Allein diese hier genannten sozialökonomischen Implikationen sind Indizien dafür, dass dem politischen Umgang mit Grund und Boden im Alltag überhaupt und vor allem in zukunftsorientierter, mithin in linker Gesellschaftsprogrammatik ein exklusiver Rang gebührt. Die Novellierung des Bodenrechts ist daher zur Humanisierung des Zusammenlebens überfällig. So können gesellschaftliche Steuerung ermöglicht, kommunale Gestaltung ausgeweitet und Spekulation mit Boden eingedämmt bis verhindert werden.
Auch wenn eine „Bodenreform“, die den Namen verdient, nicht in Sicht ist, darf das
Ziel nicht aus den Augen verloren werden. Es können kurz- und längerfristige Schritte in Richtung einer gemeinwohlorientierten Bodenordnung gemacht werden. Möglichkeiten wären die Aufnahme von Regelungen in die Verfassungen der Bundesländer für den demokratischen Umgang mit noch im öffentlichen Eigentum befindlichen Flächen; auch bundeseigene Grundstücke und Gebäude sollten zukünftig nur noch an Kommunen und Genossenschaften und in Erbpacht abgegeben werden; keine Vergabe von öffentlichen Grundstücken an den Meistbietenden des Immobilienmarktes; es sollte Festpreise geben; Wirkungen erzielen könnte auch die generelle Verpflichtung, finanzschwächere Kommunen beim Kauf von Bodenflächen aus Landesbesitz zu unterstützen, um dort bezahlbaren Wohnraum entstehen zu lassen; überfällig ist ein Verbot des Verkaufs von Ackerland an branchenfremde Großinvestoren, die in den Dörfern keine Arbeitsplätze schaffen, heimische Landwirtschaftsbetriebe verdrängen, die Landflucht anheizen, was wiederum das Wohnungsproblem in den Großstädten verschärft und die obendrein vor Ort keine Steuern zahlen; geschaffen werden sollten in jedem Bundesland ein zum Beispiel als Stiftung oder Landesgesellschaft organisierter und vor künftiger Privatisierung geschützter gesellschaftlicher Bodenfonds; bei der Verpachtung dieser Flächen sollten agrarstrukturelle Ziele Vorrang haben vor fiskalischen Zielen; bevorzugt ausgeweitet gehört der genossenschaftliche Sektor; Erstellung einer „Höfeordnung“, die die Übergabe des Hofes an die nächste Generation regelt, ohne die Wirtschaftlichkeit zu gefährden und zu verhindern, dass Gutbetuchte aus fremden Regionen den ersten Zugriff haben; Beschränkung der Flächengrößen, die an einzelne Interessenten verkauft werden, vor allem Verhinderung der Flächenkonzentration in den Händen weniger Großkonzerne.

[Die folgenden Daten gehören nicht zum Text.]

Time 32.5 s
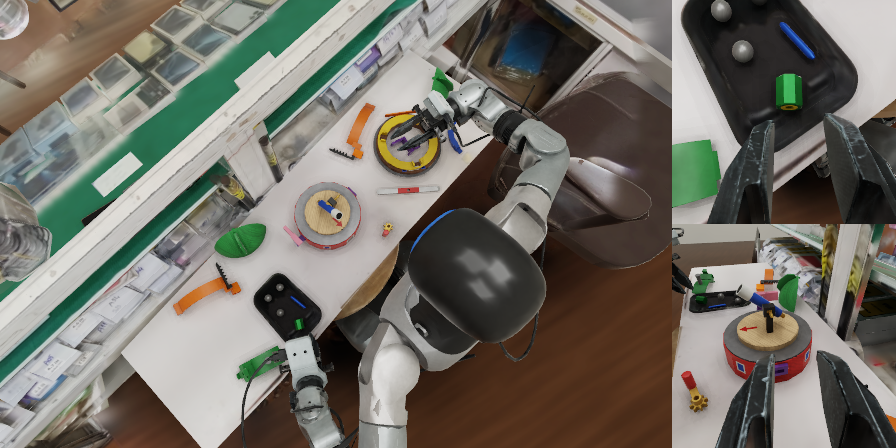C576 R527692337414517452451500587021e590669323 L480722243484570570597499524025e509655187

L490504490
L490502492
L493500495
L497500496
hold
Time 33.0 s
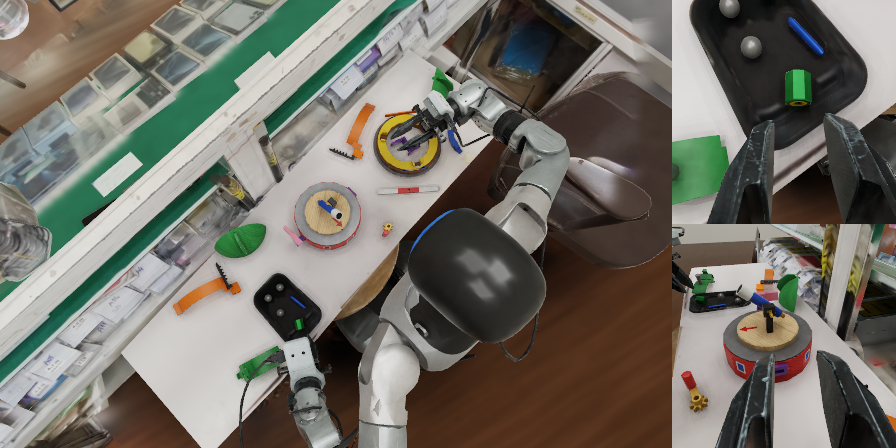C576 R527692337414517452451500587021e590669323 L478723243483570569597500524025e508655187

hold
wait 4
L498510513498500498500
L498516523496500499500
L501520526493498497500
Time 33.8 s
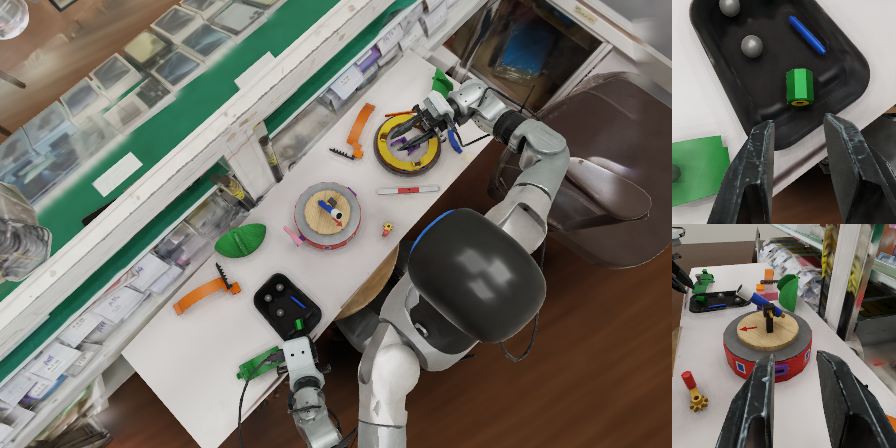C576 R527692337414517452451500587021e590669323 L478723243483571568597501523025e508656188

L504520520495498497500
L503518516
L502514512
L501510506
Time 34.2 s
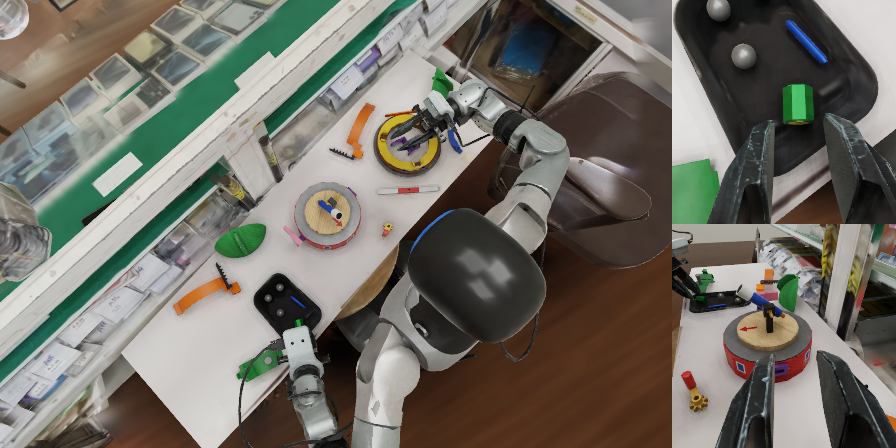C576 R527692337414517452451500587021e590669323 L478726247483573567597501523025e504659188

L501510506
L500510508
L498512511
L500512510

Die meisten solcher Wege sind in Einzelfällen bereits erfolgreich gegangen worden. Ja, es sind kleine Schritte gesellschaftlicher Veränderung, die noch nicht zu einer größeren Umwälzung über den Kapitalismus hinausführen. Sie stehen ihr aber auch nicht im Wege, und es wäre daher töricht, auf sie zu verzichten. Es kommt darauf an, eine gesellschaftliche Stimmung für solche Veränderungen zu erzeugen und diese bewusst sowie breiter in Angriff zu nehmen.
In Großstädten und Ballungsgebieten ging in den letzten 10, 15 Jahren rund 80 Prozent des Mietenanstiegs auf galoppierende Baulandpreise zurück.
Wer kritische Infrastruktur privatisiert oder auf privatem Grund ansiedelt, gibt sie in die Hand demokratisch nicht legitimierter Entscheidungsträger.